But the court, in a 5-4 decision, upheld the McCain-Feingold prohibition, determining that the restriction on free speech was minimal, and was offset by a compelling government interest in preventing corporations, in particular, from having an inordinate influence in the political process.

Citing Austin v. Michigan Chamber of Commerce, a 1990 case in which the court ruled that corporations could be barred from spending general treasury funds on ads expressly urging a candidate’s election or defeat, the justices noted that they had “repeatedly sustained legislation aimed at the ‘corrosive and distorting effects of immense aggregations of wealth that are accumulated with the help of the corporate form and that have little or no correlation to the public’s support for the corporation’s political ideas.’”

Since 2003, however, the court has become more hostile to campaign finance regulations, a philosophy unlikely to be affected by the arrival of Sonia Sotomayor, who has expressed support for the idea of limiting the role of money in politics and will be hearing her first case Wednesday.


In 2007, for instance, the Court loosened McCain-Feingold’s restrictions on corporate and union ads. That decision riled advocates for limiting the role of money in politics and, according to FEC data, it paved the way for corporations and unions in the months before Election Day 2008 to spend $108.5 million on ads that would have been illegal before the decision.

Still, advocates for stricter campaign finance rules were shocked when the justices, who initially heard the Citizens United case in March, asked the parties to return for a rare re-argument of the case – with a much broader focus. Instead of merely arguing whether federal election laws requiring donor disclosure and limiting content and airing dates should have applied to “Hillary: The Movie,” Chief Justice John Roberts asked the parties to argue whether the court should reverse its rulings in the 2003 McConnell case and the 1990 Austin case.

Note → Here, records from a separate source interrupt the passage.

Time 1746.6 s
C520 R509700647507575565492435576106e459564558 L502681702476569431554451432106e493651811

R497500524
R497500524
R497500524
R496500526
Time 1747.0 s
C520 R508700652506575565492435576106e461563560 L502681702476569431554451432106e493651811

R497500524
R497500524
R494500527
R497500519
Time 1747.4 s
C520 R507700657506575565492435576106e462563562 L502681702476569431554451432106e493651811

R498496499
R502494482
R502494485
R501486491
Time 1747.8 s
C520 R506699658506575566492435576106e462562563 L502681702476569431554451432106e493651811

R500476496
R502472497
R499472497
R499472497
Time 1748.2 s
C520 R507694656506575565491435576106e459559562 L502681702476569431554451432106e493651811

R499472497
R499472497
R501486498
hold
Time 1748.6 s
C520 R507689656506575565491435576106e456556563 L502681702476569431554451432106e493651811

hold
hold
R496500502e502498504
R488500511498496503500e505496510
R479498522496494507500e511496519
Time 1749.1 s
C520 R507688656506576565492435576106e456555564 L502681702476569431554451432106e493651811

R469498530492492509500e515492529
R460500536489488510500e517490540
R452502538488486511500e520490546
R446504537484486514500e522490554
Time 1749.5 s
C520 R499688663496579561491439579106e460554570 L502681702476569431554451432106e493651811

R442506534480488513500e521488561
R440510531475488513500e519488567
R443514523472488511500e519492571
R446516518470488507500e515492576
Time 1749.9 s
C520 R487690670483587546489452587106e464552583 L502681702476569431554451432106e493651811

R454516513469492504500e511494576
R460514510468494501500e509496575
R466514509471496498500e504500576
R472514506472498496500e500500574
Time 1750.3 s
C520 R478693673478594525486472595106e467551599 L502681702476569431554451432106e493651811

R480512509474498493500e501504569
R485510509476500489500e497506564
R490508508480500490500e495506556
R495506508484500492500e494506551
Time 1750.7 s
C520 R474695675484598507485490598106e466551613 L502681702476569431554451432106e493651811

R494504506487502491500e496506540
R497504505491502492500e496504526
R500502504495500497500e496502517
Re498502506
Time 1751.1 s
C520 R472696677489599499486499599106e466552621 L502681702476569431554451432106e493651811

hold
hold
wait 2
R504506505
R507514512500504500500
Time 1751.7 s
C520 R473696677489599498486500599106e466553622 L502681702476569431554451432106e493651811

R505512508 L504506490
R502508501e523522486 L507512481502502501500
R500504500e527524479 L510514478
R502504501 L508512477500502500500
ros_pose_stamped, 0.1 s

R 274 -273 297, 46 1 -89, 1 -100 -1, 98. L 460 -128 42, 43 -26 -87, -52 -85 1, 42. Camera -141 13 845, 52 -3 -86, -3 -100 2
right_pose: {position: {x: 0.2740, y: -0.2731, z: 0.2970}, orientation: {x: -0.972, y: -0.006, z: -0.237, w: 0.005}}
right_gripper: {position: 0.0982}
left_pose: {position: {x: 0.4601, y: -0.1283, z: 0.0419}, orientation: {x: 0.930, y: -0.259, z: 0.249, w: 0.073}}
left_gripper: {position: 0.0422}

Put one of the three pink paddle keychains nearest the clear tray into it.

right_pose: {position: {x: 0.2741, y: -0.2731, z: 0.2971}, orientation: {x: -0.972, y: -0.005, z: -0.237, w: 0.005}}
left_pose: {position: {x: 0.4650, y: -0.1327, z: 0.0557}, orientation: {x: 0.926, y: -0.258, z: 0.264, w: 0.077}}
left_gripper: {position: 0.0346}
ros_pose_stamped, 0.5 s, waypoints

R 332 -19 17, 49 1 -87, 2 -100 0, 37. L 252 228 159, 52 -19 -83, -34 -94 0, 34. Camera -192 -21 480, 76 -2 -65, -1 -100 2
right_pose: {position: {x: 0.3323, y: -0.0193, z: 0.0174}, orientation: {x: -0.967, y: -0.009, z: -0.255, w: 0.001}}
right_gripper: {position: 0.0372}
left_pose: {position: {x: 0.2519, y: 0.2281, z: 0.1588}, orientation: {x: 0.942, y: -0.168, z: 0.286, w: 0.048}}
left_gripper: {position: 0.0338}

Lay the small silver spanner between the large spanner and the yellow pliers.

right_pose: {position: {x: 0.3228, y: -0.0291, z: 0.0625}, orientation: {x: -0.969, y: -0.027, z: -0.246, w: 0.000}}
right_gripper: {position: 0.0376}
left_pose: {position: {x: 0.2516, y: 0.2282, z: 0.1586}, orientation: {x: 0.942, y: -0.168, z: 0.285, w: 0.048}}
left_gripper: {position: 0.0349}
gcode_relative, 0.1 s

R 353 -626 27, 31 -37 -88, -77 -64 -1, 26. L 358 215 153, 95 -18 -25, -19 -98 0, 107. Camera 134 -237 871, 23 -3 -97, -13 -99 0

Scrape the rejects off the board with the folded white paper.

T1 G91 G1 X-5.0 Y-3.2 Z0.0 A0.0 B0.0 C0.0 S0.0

“Citizens United wasn’t even asking for this,” said Craig Holman, a lobbyist for Public Citizen, which lobbies for stricter campaign finance rules. “The court on its own initiative decided that it was going to look at a 100 years of precedent in restricting corporate money in politics altogether. That is judicial activism at its worst,” said Holman, invoking a charge more commonly leveled by conservatives against judges seen as advancing liberal social causes.

To be sure, the law barring corporations from directly funding candidates’ campaigns – the 1907 Tillman Act, which President Theodore Roosevelt signed into law after being signed by a scandal surrounding his own acceptance of corporate contributions for his 1904 election– is unlikely to be directly affected by the court’s decision in Citizens United. But Holman and others predict that if Citizens United wins a sweeping victory, opponents of campaign finance rules likely would target it.

Those opponents, though, contend that supporters are exaggerating the significance of the Citizens United case.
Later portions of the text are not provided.